Participação de Romero Britto durante o Super Bowl, a grande
final do futebol americano (Foto: GQ Brasil)
PARTICIPAÇÃO DE ROMERO BRITTO DURANTE O SUPER BOWL, A GRANDE
FINAL DO FUTEBOL AMERICANO (FOTO: GQ BRASIL)
No universo de Britto, é comum referências íntimas estarem
associadas a nomes de ricos e famosos. No escritório, há cartas e convites
emoldurados de gente como o príncipe Charles (“Todo Natal ele me manda um
cartão”), Michael Jackson (“Me convidou várias vezes para Neverland”) e o homem
mais rico do mundo, Carlos Slim (“Deu uma festa em sua casa no México para
celebrar os meus 50 anos”). Muitos encomendam ou são presenteados com retratos
pintados por Romero, obras que variam de US$ 60 mil até US$ 300 mil.
A importância de uma boa rede de relações e amigos
influentes dá contornos à versão do sonho americano de Romero Britto. Natural
de Recife, em Pernambuco, diz ter tido uma infância humilde. Além dele, são
mais oito irmãos. Sua primeira experiência no exterior foi na Espanha. Trancou
a faculdade de Direito e, com o dinheiro que ganhou com pequenas obras, foi
viver lá. Voltou, mas logo se foi de novo: um amigo de Recife, de mudança para
Miami, o convidou e sugeriu que comprasse “dessas passagens que fazem Miami, Nova
York e Londres”. Ficou em Miami.
Outros personagens aparecem ao longo da biografia, e dois
deles são particularmente marcantes: a norte-americana Cheryl Ann, com quem se
casou em 1988 (estão se separando), e Michel Roux, mentor da campanha de
publicidade da vodca sueca Absolut que convidou artistas, entre eles Romero,
para repaginar a garrafa da bebida, em 1989. Foi em sua primeira associação com
uma marca global que o brasileiro apareceu para o mundo. Hoje, suas cores estão
em produtos licenciados de gigantes, como Disney e Coca-Cola.
O dinheiro veio para o artista, de fato. Ele não discute
valores, mas estima-se que hoje o faturamento esteja na casa dos US$ 80 milhões
por ano. Entre os bens estão oito carros (entre eles três Ferraris e um
Rolls-Royce), uma casa em Miami Beach, uma casa de campo em Nova York, mais de
650 obras de arte e o apartamento em um dos condomínios mais exclusivos de
Miami, de frente para o Bal Harbour Shops, meca das grifes de luxo na cidade,
onde ele compra roupas Dolce & Gabbana
e Prada.
Até Mickey Mouse se rendeu a Romero Britto (Foto: Jill
Peters)
A sobriedade da residência contrasta com o colorido do
estúdio. O minimalismo da decoração é quebrado não pelas obras autorais, que
são poucas, mas por três quadros na sala, postos lado a lado, de Keith Harring.

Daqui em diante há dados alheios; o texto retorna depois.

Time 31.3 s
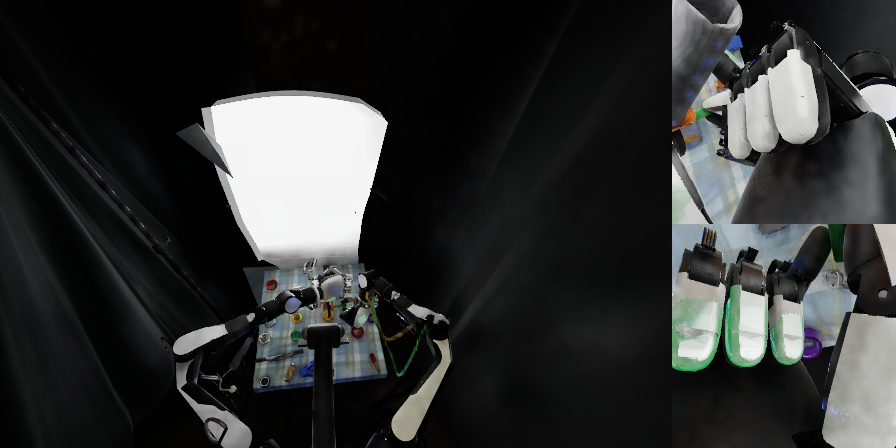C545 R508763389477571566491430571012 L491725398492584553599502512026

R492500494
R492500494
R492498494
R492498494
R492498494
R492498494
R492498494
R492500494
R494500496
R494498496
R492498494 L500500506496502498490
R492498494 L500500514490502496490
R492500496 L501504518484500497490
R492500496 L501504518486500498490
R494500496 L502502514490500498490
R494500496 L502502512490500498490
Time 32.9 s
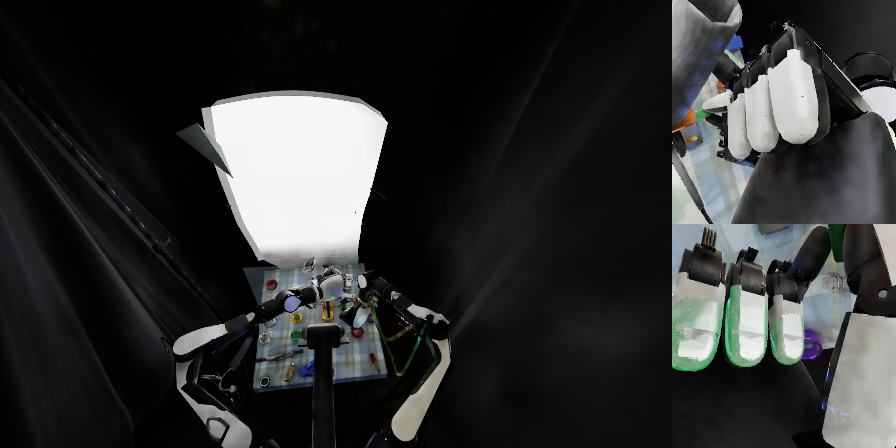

As cores vibrantes compartilham o espaço
com gravuras menores de Andy Warhol e uma fotogravura de For the Love of God,
do britânico Damien Hirst, a obra de arte mais cara já produzida na história. A
decoração dos banheiros também tem motivos artísticos. Mesmo neles o brasileiro
está perto de celebridades. “Esta aqui foi o meu amigo Paulo Coelho quem me
deu”, Romero aponta para a fotografia de uma flor na parede. “Gosto muito de
flores.”
No sábado à noite, após o jantar, uma passada rápida na
Romero Britto Central Art Gallery, em Miami Beach. São 23h30. Faltam 30 minutos
para a galeria fechar. Romero conversa com os visitantes, tira fotos e dá
autógrafos. Dedica atenção especial a uma família, em dúvida entre um quadro de
um barquinho solitário ou de um cachorro. A eles, além do atendimento
exclusivo, é servido espumante em uma sala mais reservada. A família, cujo pai
é iraniano, a mãe belga e as crianças americanas, decide pelo quadro do barco,
de cores vibrantes e linhas fortes. “É lindo, e me remete ao clima de Miami”,
diz o pai, prestes a desembolsar US$ 14 mil.
Depois de vender a obra, partimos para a sequência do
roteiro traçado por Britto para aquele sábado. Na saída da galeria, mais
selfies. Depois, uma ida a um clube exclusivo em Miami Beach, mais coquetéis.
Antes de ir para casa, uma pequena pausa na rua para um sanduíche e uma
cerveja. A noite acaba às 3 horas em uma disputa de braço de ferro a bordo do
luxuoso Rolls-Royce Ghost. “Foi uma noite legal, né?”, reflete Romero.